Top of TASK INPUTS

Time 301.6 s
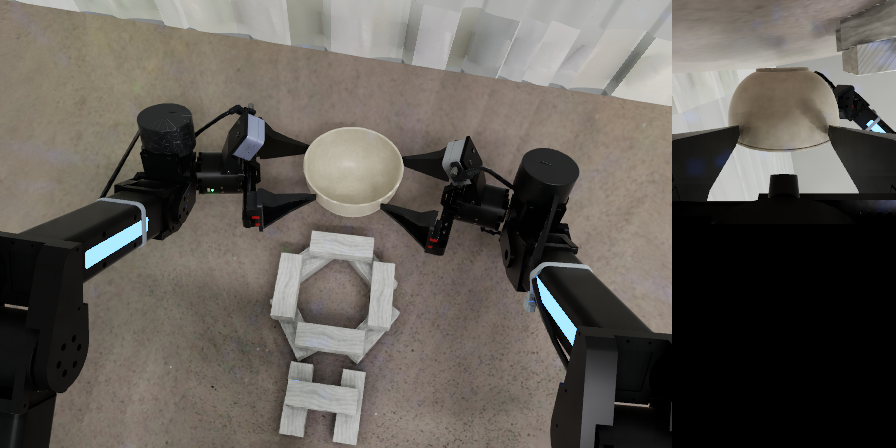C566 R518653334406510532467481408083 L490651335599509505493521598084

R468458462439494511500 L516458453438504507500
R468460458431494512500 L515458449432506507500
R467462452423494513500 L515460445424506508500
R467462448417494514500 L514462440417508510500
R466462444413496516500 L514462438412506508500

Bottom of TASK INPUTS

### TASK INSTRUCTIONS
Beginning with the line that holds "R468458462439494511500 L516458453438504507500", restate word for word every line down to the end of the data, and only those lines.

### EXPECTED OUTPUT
R468458462439494511500 L516458453438504507500
R468460458431494512500 L515458449432506507500
R467462452423494513500 L515460445424506508500
R467462448417494514500 L514462440417508510500
R466462444413496516500 L514462438412506508500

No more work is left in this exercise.